Machine learning reaction barriers in low data regimes: a horizontal and diagonal transfer learning approach

Abstract

Machine learning (ML) models can, once trained, make reaction barrier predictions in seconds, which is orders of magnitude faster than quantum mechanical (QM) methods such as density functional theory (DFT). However, these ML models need to be trained on large datasets of typically thousands of expensive, high accuracy barriers and do not generalise well beyond the specific reaction for which they are trained. In this work, we demonstrate that transfer learning (TL) can be used to adapt pre-trained Diels–Alder barrier prediction neural networks (NNs) to make predictions for other pericyclic reactions using horizontal TL (hTL) and additionally, at higher levels of theory with diagonal TL (dTL). TL-derived predictions are possible with mean absolute errors (MAEs) below the accepted chemical accuracy threshold of 1 kcal mol−1, a significant improvement on pre-TL prediction MAEs of >5 kcal mol−1, and in extremely low data regimes, with as few as 33 and 39 new datapoints needed for hTL and dTL, respectively. Thus, hTL and dTL are powerful options for providing insight into reaction feasibility without the need for extensive high-throughput experimental or computational screening or large dataset generation for training bespoke ML models.

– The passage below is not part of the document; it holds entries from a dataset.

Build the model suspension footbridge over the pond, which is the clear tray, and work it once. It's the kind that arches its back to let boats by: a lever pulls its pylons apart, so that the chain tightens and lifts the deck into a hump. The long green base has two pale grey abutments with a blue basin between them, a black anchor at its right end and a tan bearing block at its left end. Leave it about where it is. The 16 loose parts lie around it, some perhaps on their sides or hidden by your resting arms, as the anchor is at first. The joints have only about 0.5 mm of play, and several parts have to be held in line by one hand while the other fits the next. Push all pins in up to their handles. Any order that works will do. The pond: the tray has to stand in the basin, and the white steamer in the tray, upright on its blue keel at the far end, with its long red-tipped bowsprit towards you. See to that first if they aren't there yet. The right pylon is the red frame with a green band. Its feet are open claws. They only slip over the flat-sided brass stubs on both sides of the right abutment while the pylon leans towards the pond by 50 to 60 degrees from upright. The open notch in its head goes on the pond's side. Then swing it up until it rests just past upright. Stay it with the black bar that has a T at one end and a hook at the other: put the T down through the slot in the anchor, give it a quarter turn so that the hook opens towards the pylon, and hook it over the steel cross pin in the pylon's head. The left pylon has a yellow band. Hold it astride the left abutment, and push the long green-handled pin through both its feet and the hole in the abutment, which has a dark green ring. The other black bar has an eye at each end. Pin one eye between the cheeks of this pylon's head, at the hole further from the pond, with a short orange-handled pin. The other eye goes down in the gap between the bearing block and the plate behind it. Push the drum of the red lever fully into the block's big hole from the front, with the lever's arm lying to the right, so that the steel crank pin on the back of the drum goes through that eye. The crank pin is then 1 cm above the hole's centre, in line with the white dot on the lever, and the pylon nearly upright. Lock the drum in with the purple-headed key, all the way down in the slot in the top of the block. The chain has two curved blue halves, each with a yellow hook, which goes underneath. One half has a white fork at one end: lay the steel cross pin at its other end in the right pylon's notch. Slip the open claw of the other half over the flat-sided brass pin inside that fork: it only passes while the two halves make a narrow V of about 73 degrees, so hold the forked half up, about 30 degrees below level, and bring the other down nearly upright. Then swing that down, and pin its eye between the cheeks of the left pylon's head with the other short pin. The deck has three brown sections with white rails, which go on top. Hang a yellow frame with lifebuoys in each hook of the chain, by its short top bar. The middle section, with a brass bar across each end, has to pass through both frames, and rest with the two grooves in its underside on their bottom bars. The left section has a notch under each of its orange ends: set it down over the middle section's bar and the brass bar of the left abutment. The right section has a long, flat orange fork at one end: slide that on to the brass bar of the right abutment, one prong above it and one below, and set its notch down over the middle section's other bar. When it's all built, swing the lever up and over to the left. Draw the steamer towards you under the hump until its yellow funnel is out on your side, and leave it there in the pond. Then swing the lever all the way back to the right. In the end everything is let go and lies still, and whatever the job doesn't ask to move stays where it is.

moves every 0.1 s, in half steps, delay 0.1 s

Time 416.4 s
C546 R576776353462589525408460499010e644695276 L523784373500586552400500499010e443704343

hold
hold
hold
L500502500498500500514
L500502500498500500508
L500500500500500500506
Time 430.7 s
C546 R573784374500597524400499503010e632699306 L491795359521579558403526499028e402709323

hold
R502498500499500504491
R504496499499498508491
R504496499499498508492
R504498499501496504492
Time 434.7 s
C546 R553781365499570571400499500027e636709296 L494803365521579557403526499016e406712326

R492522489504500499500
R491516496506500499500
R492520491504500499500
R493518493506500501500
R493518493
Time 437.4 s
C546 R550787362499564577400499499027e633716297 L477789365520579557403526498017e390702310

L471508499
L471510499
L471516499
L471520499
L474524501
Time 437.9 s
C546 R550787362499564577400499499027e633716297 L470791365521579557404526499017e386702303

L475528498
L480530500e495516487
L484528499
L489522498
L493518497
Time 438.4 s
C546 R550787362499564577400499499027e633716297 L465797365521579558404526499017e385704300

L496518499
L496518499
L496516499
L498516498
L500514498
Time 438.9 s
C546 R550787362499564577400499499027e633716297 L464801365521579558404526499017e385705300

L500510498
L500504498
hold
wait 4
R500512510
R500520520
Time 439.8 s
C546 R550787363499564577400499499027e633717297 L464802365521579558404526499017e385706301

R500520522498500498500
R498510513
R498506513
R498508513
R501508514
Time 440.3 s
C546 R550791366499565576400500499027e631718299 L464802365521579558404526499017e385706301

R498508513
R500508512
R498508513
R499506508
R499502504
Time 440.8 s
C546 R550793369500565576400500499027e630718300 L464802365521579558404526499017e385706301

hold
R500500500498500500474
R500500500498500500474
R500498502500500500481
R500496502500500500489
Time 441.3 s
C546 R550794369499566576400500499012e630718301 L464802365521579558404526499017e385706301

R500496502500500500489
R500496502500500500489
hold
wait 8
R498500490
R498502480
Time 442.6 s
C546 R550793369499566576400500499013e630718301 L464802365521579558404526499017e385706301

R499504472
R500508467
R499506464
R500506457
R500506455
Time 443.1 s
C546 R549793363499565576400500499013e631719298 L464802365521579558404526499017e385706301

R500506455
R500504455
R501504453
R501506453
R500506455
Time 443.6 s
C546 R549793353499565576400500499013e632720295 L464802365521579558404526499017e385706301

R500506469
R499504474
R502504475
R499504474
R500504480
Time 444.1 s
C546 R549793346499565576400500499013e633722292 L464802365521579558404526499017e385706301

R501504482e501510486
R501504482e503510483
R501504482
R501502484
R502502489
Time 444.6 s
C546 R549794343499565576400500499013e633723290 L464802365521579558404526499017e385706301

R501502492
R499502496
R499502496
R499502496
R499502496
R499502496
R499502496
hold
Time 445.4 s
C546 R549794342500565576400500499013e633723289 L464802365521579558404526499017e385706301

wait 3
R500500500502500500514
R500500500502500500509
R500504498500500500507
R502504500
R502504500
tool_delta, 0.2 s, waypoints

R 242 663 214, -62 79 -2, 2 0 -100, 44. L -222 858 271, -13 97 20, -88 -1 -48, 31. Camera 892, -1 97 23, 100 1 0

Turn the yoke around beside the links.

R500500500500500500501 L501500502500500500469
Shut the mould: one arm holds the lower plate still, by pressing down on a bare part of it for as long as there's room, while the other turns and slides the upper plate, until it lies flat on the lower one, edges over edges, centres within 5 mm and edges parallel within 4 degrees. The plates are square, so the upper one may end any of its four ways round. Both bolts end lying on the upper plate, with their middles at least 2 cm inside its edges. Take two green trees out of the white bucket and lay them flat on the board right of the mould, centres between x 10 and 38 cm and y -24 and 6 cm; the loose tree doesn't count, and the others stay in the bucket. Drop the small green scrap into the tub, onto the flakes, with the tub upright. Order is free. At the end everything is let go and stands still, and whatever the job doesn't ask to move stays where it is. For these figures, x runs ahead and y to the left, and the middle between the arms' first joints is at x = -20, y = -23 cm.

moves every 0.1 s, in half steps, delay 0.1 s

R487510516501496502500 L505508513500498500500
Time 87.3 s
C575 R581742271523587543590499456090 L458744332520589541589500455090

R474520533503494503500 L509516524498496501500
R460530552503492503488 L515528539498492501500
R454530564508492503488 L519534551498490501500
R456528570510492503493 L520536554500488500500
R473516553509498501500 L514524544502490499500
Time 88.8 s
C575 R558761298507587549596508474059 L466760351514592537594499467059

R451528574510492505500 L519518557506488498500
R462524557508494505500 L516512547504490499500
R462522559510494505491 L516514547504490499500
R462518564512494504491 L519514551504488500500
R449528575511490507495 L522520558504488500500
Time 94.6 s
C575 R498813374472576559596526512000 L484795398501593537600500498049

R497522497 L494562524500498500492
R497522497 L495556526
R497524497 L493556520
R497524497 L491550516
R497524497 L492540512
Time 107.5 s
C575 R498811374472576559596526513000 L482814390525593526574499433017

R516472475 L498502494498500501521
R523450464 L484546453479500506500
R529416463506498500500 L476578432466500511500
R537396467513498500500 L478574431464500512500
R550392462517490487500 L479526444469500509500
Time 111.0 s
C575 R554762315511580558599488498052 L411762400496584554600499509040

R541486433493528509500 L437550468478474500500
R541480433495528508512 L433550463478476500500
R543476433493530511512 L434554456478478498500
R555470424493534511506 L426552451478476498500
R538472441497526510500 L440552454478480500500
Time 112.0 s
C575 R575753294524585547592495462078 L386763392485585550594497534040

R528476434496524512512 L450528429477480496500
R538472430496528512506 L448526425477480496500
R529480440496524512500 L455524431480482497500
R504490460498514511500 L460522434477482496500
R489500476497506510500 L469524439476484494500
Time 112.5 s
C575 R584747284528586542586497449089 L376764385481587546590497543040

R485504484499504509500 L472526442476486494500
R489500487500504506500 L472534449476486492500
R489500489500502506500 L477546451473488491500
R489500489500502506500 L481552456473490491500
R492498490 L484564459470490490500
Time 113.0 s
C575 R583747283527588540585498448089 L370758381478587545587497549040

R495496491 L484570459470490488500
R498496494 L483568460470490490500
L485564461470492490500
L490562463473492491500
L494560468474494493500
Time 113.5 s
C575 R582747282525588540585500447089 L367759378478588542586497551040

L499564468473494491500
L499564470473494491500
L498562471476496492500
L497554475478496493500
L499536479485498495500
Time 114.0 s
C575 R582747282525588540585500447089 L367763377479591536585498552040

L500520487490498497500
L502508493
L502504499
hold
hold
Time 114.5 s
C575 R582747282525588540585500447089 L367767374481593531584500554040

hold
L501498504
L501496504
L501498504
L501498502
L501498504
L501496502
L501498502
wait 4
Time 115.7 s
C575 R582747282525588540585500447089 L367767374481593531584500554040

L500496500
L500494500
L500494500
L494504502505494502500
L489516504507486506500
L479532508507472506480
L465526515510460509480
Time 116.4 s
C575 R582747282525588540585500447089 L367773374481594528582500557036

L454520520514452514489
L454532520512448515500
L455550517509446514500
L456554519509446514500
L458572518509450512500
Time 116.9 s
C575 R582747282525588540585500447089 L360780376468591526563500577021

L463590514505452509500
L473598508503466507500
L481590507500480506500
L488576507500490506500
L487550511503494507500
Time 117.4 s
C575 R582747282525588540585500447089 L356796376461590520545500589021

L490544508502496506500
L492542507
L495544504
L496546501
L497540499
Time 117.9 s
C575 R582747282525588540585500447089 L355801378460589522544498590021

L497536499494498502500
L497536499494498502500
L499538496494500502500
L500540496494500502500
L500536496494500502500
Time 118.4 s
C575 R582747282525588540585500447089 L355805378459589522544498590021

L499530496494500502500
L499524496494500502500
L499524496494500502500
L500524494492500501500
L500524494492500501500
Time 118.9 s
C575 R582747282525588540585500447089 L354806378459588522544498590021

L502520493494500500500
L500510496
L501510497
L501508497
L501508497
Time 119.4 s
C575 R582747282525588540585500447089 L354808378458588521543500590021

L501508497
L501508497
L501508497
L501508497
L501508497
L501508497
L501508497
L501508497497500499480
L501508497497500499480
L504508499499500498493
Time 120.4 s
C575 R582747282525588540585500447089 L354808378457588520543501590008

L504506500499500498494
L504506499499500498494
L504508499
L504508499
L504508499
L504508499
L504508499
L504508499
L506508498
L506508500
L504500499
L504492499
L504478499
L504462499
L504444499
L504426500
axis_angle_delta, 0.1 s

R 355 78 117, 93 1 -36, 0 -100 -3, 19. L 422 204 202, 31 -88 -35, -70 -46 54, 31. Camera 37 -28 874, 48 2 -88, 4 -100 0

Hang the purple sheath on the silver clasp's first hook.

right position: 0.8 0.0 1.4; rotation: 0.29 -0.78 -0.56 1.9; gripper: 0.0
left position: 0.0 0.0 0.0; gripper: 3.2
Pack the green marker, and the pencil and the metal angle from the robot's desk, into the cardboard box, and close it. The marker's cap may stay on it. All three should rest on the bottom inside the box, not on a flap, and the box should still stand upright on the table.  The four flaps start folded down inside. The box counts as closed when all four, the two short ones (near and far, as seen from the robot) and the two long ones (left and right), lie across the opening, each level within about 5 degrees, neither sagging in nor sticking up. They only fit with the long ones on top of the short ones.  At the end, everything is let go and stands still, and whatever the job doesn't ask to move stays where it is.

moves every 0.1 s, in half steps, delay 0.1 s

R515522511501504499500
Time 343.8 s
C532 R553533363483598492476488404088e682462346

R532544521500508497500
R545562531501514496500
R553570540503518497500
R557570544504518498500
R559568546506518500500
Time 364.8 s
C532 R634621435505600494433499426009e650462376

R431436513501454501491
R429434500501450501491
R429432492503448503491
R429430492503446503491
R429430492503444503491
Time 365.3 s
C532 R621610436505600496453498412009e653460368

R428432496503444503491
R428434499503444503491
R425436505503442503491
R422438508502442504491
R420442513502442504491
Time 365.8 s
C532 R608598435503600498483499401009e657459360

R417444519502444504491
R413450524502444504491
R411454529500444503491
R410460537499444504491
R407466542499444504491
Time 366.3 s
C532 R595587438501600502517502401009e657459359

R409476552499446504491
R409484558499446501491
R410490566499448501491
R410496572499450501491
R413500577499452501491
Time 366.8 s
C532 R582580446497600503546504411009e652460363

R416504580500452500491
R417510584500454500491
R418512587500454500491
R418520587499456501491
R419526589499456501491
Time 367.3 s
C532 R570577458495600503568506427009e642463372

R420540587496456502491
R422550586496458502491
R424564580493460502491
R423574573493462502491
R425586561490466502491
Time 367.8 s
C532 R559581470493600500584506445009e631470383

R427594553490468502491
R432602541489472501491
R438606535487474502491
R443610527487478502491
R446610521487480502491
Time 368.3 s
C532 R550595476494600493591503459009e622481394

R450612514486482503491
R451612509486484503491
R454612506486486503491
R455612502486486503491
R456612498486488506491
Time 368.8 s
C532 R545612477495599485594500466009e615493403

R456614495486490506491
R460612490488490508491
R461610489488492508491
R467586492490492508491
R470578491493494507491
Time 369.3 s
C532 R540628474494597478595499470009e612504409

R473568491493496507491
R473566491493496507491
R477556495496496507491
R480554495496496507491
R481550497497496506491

Graphical abstract: Machine learning reaction barriers in low data regimes: a horizontal and diagonal transfer learning approach

Supplementary files

Article information

Article type
Paper
Submitted
04 May 2023
Accepted
23 May 2023
First published
31 May 2023
This article is Open Access
Creative Commons BY license

Digital Discovery, 2023,2, 941-951

Machine learning reaction barriers in low data regimes: a horizontal and diagonal transfer learning approach

S. G. Espley, E. H. E. Farrar, D. Buttar, S. Tomasi and M. N. Grayson, Digital Discovery, 2023, 2, 941 DOI: 10.1039/D3DD00085K

This article is licensed under a Creative Commons Attribution 3.0 Unported Licence. You can use material from this article in other publications without requesting further permissions from the RSC, provided that the correct acknowledgement is given.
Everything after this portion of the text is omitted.